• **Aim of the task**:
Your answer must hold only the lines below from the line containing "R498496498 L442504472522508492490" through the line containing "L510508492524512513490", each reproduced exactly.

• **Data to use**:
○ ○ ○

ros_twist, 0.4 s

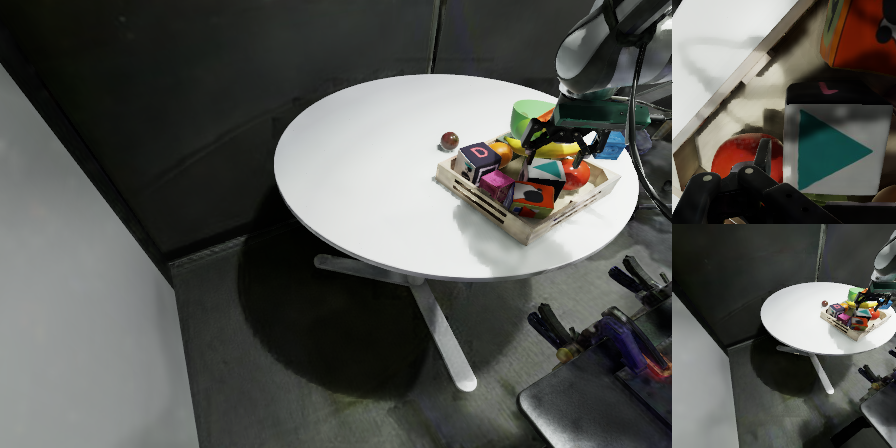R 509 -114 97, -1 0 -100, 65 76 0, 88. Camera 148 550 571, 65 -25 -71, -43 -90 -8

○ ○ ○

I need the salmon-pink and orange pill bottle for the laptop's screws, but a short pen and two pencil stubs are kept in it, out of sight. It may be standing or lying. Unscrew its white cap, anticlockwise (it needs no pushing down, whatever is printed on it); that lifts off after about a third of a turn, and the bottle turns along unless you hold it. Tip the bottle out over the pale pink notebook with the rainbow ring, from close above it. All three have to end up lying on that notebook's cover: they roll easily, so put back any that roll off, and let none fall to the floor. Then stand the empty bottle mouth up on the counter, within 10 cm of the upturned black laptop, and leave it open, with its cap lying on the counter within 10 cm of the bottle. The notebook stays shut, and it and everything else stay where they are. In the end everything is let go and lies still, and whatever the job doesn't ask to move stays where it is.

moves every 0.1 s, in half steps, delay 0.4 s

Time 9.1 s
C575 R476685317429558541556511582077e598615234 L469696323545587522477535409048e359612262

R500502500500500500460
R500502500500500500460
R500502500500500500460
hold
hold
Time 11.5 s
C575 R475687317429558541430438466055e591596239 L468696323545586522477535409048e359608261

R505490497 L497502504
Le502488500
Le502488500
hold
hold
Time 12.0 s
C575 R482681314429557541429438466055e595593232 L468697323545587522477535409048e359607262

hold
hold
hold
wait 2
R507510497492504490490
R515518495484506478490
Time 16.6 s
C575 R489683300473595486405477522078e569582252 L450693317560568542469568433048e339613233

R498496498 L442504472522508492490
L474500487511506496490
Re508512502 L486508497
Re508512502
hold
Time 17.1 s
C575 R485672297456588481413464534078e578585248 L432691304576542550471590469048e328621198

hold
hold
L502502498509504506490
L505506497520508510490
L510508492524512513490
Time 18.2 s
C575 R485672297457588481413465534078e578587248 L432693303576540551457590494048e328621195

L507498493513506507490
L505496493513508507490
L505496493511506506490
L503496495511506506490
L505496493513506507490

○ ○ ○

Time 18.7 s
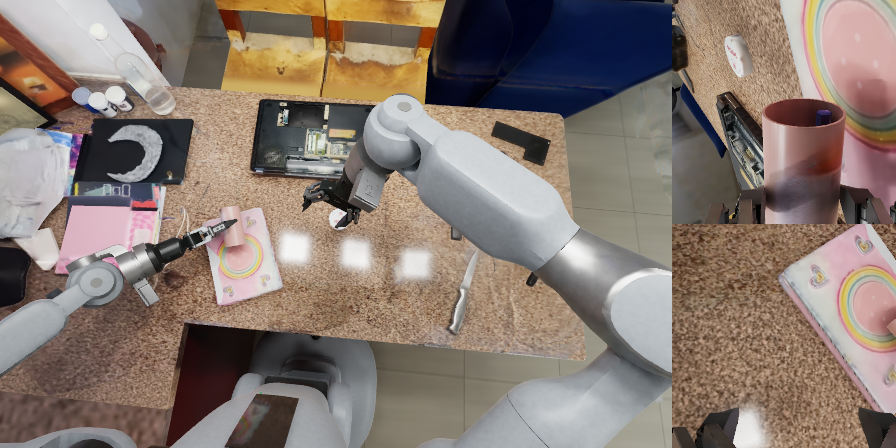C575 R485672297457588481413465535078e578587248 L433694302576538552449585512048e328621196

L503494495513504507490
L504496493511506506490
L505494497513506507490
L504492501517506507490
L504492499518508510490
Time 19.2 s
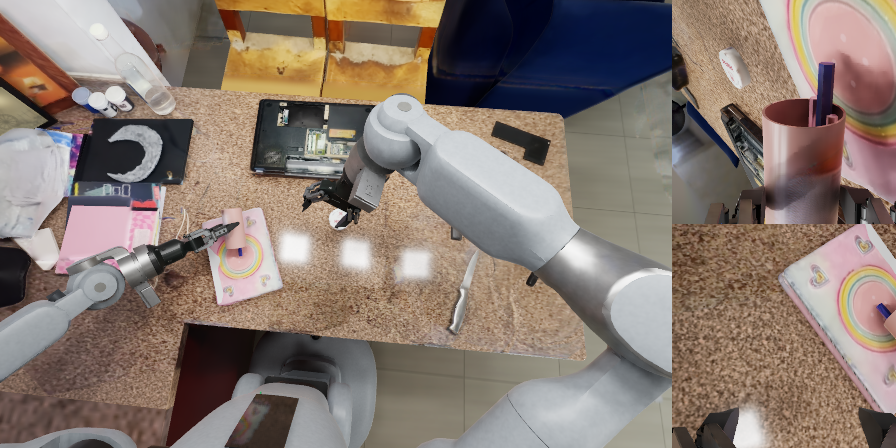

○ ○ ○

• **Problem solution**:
R498496498 L442504472522508492490
L474500487511506496490
Re508512502 L486508497
Re508512502
hold
Time 17.1 s
C575 R485672297456588481413464534078e578585248 L432691304576542550471590469048e328621198

hold
hold
L502502498509504506490
L505506497520508510490
L510508492524512513490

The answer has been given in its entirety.